If it's crap ... We'll tell you
CATFISH (Blu-Ray and DVD)
One of the big disagreements on Spill in 2010 was between Korey and myself on this indie 'documentary'. Not so much about what everyone else was talking about (whether or not it was real or fake) but whether it mattered either way. If nothing else, "Catfish" is a film calculated to toy with controversy for an internet age. A New York photographer discovers a child prodigy artist on the internet and becomes friends with her, and later with the rest of her family and her attractive sister Megan, with whom he begins a romantic online flirtation with. As things continue (and as his friends film it, probably the #1 reason people believe this can't be for real...why would they when there was no reason to suspect perfidy?) he eventually discovers that the Megan and her family members seem to be lying about a rather sizable quantity of things. So hey: roadtrip. The thing is, these guys are pretty much a bunch of dicks about the whole thing, only taking on a quality of empathy at all when they discover how pathetic the truth behind this situation actually is. And the people on the other side of the internet? Well, the web is full of them. Call me cold, but I didn't feel anything for them but the urge to call the police, before they figure out how to start pulling criminal cons online to go with their already well developed personal pathologies. Not so much fascinating, as facile, I've known too many folks just like both the filmmakers and the film's ultimate subject and I've learned to stay far, far away from both types.
--CLICK HERE TO BUY Catfish [Blu-ray]
EL MARIACHI/DESPERADO (Blu-Ray)
As much as you've all probably gotten used to hearing the Spill crew talk smack about Robert Rodriguez and his overblown, schlocky, action and horror films, I'll always have a weak spot for his first two movies, the gloriously violent "El Mariachi" and its sequel, "Desperado", which at the time of release, were a revelation, a Spanish take on John Woo's 'bullet ballet' stylistics at a time when we weren't all sick to death from every other action film coming out copping from that look. "El Mariachi" was made quite famous for being as good as it was, (and it really is) considering it was only made for 7 grand, with its hugely mythic story about a mariachi who ends up in a one-man war with a drug lord, a tragic love, and lots of stuff blowing the fuck up. The sequel injects some Hollywood bucks and stars into the formula, with Latino heartthrob Antonio Banderas picking up the weapon-filled guitar case, still searching for revenge for his lover's death, and introducing the world to the ample charms of Salma Hayek, who would make me forget all about an ex-lover in a hot minute. I wasn't as big a fan of the final chapter in the story, "Once Upon a Time in Mexico", which despite having a cool new character that Johnny Depp played, was needlessly and ridiculously complicated, and reduced the Mariachi to a minor character, but it too is now available on Blu-Ray separately from the first two, which is just as well, as most fans I know were just as happy only owning those.
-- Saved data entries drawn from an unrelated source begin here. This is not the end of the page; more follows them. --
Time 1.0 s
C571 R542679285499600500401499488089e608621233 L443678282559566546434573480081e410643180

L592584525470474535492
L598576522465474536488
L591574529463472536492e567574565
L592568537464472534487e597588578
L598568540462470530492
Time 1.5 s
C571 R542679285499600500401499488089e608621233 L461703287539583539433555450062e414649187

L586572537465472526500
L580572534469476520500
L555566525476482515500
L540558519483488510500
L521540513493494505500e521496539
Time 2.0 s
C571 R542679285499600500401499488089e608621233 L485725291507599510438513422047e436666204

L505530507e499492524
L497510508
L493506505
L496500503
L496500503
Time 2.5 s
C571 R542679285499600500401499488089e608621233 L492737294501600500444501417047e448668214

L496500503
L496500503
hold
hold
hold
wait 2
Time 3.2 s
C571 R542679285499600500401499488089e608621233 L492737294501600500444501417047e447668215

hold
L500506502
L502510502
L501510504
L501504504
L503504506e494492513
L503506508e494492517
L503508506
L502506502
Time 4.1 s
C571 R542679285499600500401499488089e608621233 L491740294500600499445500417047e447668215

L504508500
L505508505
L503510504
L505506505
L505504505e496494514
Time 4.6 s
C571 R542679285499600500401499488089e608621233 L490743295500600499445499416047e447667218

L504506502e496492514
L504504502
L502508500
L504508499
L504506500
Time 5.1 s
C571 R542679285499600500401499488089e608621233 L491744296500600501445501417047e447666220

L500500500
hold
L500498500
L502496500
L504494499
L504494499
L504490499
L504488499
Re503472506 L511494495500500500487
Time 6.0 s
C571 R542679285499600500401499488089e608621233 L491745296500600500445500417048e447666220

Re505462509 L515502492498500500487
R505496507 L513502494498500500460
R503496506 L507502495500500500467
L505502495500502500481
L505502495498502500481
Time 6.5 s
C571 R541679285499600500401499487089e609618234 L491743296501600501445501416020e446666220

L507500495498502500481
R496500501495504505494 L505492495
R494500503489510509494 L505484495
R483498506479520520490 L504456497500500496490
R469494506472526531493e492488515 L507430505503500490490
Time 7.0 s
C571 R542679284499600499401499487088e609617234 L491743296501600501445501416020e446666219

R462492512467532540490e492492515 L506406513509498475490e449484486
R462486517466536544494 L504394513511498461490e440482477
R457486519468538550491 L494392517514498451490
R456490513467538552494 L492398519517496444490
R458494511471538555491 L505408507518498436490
These new editions add in an odd feature that lets you edit the film yourself and make your own cuts of it, along with the ported over stuff from the last DVD release.
--CLICK HERE TO BUY El Mariachi / Desperado (Double Feature) [Blu-ray]
--CLICK HERE TO BUY Once Upon a Time in Mexico [Blu-ray]
MACHETE (Blu-Ray and DVD)
But here we are all these years later and Robert Rodriguez has found himself so firmly entrenched in the worship of camp, it seems he can't tell the difference between when a film is entertainingly bad or just plain bad anymore. Case in point is "Machete" which veers back and forth between the two, but what do you expect from a movie expanded from a fake trailer made for the "Grindhouse" double feature from 2007 (which was, admittedly, the best part of it)? I will admit to being happy as a clam to see the always great Danny Trejo get a chance to play the leading man, as the titular illegal immigrant folk hero 'Machete', and he's clearly having a great time doing it. After a botched assault on a drug lord in Mexico (played for some reason by Steven Seagal) that got his wife and child killed, Machete has become a nomadic day laborer in Texas. He encounters a shady business man (Jeff Fahey) who offers, nay insists, that he take money to assassinate a local anti-immigration politician (Robert De Niro, who has gotten sadly comfortable with slumming it lately). Of course, it's all a set-up and soon Machete is a wanted fugitive. But once he teams up with a NSA agent (Jessica Alba), a revolutionary (Michelle Rodriguez), and his priest brother (Cheech Marin), the revenge begins apace, big, silly, bloody, and more fun than not. The problem for me was how long it took to get there. So firmly does "Machete" have its tongue in cheek, that it's incapable of seeing that it's not nearly as cute as it thinks it is. Intentionally making a 'good-bad' film has never been as simple a proposition for those who try to do it as they seem to want for it to be. "Machete" has quite a few good moments, but it needs to take itself at least a bit more seriously, and put a bit more work in, for me to be able to do the same. There's really not much to recommend added on the blu-ray, certainly not the 'audience reaction track'...I mean, do we really need too add in audio of an audience who won't shut up? Isn't this why we watch these at home instead?